Il ritorno degli Usa

A provare a soffiare su queste diffidenze sono ciclicamente gli Stati Uniti. Nell’ultimo anno e mezzo, gli Usa hanno ricominciato a interessarsi alla regione dopo averla dimenticata per lungo tempo. Questo «ritorno» è dovuto principalmente all’evoluzione della crisi afghana, che insieme alla promozione dei diritti umani e della democrazia nella regione è il fulcro della «New Us Strategy for Central Asia 2019-2025». La strategia è stata approvata dall’Amministrazione Trump, ed è rimasta valida anche per Biden che ha bisogno di nuovi ring in cui «mostrare i muscoli» contro la Russia e la Cina. Per farlo Biden potrà anche contare sul Forum 5+1, inaugurato a inizio 2020 con la visita dell’ex segretario di Stato Mike Pompeo nella regione e che ha aperto una nuova pagina nelle relazioni tra gli Stati Uniti e i Paesi dell’Asia Centrale. Le pedine che Washington punta a muovere nella regione sono i due attori principali, ovvero Uzbekistan e Kazakistan, su cui pioveranno nei prossimi anni milioni di dollari in investimenti privati.

Garantisce Mosca

Con la leadership nell’Unione Economica Eurasiatica e nell’Organizzazione del Trattato di Sicurezza Collettiva (Csto), Mosca riesce ancora a mantenere un ruolo primario nella regione. Vale per i rapporti militari, considerato che in Kirghizistan c’è una base russa a Kant e che il Kazakistan partecipa attivamente alle esercitazioni della Csto. E vale per i rapporti economici: dalle rimesse provenienti dalla Russia per Kirghizistan e Tajikistan, alle esportazioni petrolifere del Kazakistan che transitano per il network di oleodotti e gasdotti russi, fino alle sovvenzioni dirette ai singoli Stati da parte di Mosca.

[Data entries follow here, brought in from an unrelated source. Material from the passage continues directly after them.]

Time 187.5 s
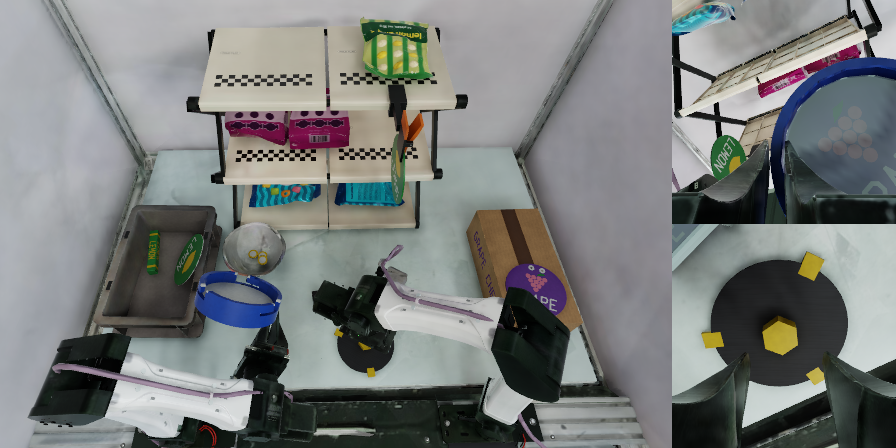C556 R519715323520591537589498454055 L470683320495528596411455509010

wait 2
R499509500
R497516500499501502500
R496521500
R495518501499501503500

Tutto ciò fa di Mosca il partner principale delle cinque repubbliche, senza dimenticare che il potere russo a garantire la stabilità interna dei regimi locali. L’ultimo esempio è degli ultimi mesi e ha a che fare con l’emergenza Covid-19. Tutti i Paesi della regione si sono rivolti alla Russia per le loro campagne di vaccinazione e hanno avuto accesso allo Sputnik V, ancor prima di ricevere le dosi dal programma delle Nazioni Unite «Covax». L’unica azione cinese anti-Covid è stata invece il test del vaccino ZF2001 in Uzbekistan nelle scorse settimane. Grazie a queste misure, la Russia è riuscita a mantenere un peso maggiore rispetto ai suoi rivali.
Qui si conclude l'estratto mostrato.